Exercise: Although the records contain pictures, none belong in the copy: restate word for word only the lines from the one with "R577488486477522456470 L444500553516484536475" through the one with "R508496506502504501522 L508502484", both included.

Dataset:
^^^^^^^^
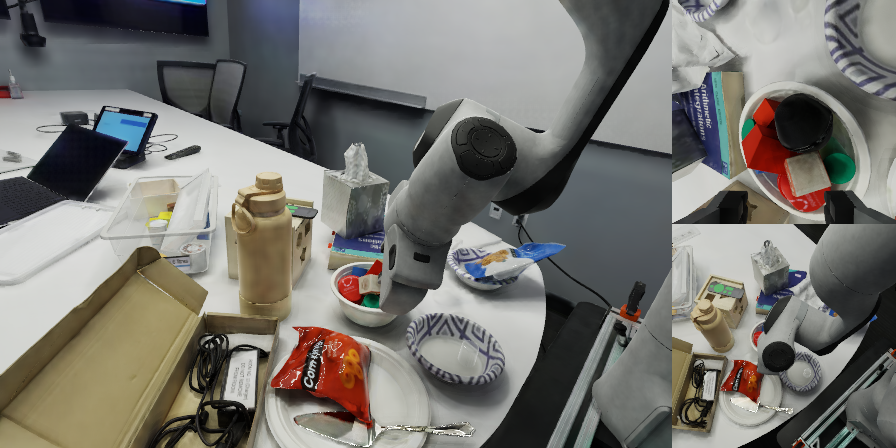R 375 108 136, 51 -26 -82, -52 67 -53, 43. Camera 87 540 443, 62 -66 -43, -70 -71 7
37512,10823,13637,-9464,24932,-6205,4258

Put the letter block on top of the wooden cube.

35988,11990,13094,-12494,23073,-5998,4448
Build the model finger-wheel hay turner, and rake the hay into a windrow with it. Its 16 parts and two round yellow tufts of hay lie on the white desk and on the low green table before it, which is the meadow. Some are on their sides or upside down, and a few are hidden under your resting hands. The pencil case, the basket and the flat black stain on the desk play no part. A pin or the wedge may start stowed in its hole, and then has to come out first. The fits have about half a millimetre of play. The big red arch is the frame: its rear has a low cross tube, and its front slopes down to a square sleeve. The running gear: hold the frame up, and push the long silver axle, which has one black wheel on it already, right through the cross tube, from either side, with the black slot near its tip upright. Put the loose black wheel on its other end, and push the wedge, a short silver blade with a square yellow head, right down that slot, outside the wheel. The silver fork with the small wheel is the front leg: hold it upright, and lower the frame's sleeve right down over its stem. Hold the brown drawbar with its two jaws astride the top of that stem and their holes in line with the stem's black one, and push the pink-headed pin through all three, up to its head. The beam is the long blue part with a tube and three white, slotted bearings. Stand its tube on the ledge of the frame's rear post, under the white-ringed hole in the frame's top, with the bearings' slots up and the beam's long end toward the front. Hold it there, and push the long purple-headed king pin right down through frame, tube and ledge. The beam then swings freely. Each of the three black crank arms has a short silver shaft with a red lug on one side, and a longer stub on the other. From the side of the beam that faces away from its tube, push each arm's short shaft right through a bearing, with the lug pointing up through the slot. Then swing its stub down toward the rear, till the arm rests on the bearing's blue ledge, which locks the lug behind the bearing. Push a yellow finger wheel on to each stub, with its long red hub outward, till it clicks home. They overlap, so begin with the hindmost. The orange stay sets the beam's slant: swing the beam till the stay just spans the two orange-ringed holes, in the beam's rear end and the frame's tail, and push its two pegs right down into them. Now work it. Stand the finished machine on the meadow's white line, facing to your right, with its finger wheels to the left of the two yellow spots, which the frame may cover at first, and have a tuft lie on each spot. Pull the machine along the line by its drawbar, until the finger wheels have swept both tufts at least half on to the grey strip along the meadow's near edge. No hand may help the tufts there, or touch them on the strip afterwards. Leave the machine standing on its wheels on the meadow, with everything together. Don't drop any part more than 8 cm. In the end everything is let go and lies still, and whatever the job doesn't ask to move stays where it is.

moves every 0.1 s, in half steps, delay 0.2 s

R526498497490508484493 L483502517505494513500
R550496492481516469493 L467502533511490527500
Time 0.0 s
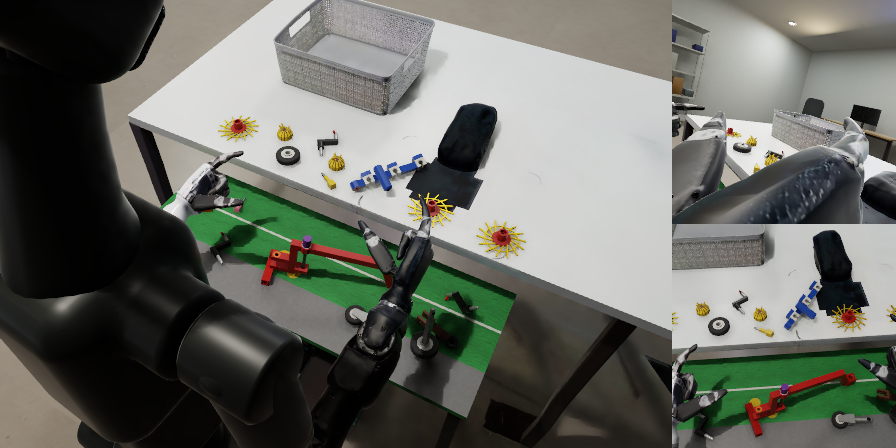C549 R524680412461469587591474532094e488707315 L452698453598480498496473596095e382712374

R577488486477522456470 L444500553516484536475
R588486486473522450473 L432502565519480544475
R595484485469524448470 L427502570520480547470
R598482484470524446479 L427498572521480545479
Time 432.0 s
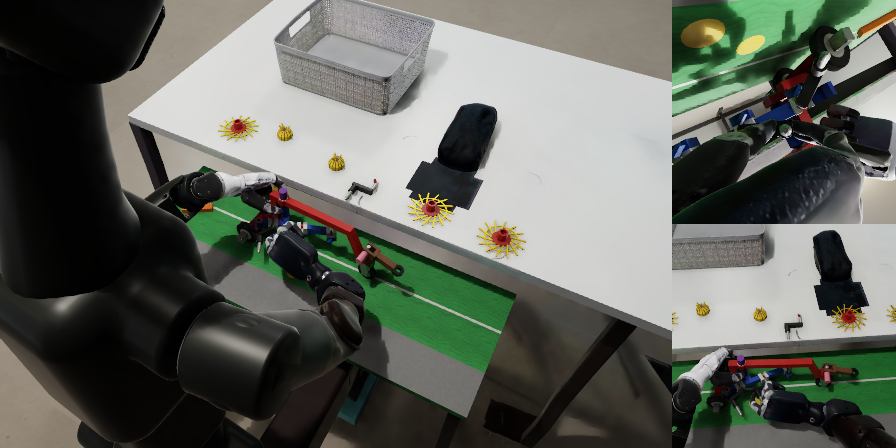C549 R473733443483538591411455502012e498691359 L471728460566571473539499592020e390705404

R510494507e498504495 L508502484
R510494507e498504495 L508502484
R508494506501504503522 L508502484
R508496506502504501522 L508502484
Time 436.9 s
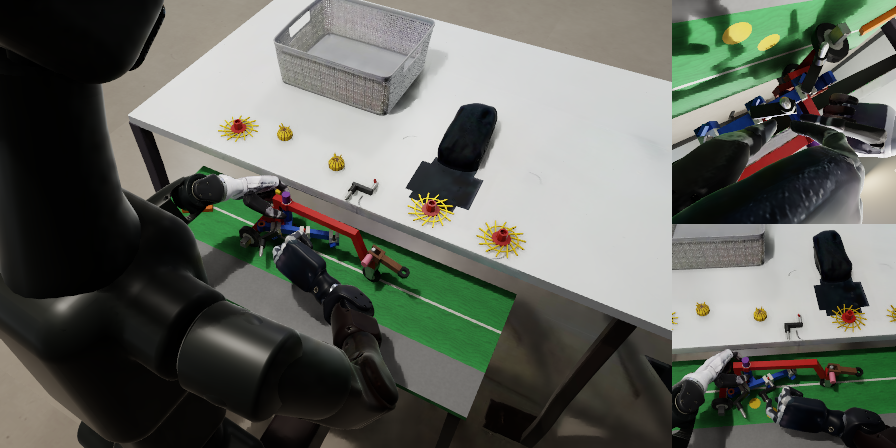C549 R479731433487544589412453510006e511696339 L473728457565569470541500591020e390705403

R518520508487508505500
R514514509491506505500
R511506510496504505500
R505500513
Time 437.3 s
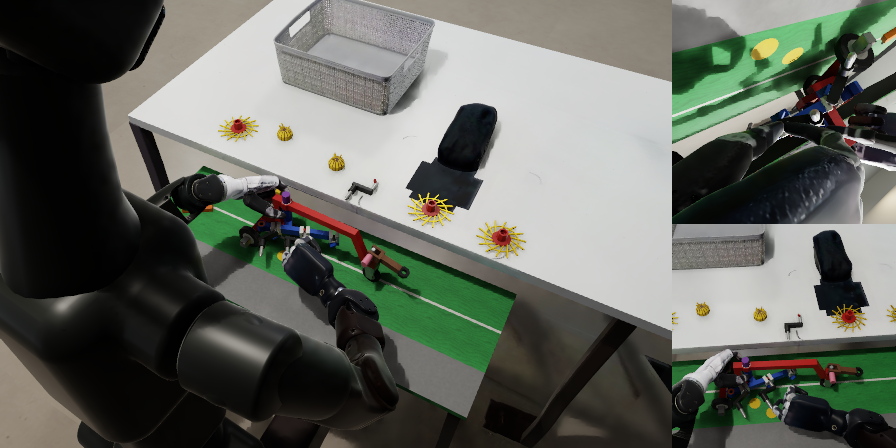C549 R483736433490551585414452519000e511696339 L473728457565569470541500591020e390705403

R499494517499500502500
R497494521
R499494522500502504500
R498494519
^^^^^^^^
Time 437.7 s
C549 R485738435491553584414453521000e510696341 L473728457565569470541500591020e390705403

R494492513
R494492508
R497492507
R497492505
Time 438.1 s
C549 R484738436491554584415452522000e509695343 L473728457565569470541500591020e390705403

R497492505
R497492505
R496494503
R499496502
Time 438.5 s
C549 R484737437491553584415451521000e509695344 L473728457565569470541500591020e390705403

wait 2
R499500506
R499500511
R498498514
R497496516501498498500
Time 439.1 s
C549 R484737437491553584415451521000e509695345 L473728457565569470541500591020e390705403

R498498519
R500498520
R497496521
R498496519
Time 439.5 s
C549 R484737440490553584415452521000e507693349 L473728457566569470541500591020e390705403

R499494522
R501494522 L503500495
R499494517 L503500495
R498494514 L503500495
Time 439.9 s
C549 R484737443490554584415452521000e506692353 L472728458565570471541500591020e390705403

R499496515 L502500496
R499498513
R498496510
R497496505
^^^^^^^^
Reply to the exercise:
R577488486477522456470 L444500553516484536475
R588486486473522450473 L432502565519480544475
R595484485469524448470 L427502570520480547470
R598482484470524446479 L427498572521480545479
Time 432.0 s
C549 R473733443483538591411455502012e498691359 L471728460566571473539499592020e390705404

R510494507e498504495 L508502484
R510494507e498504495 L508502484
R508494506501504503522 L508502484
R508496506502504501522 L508502484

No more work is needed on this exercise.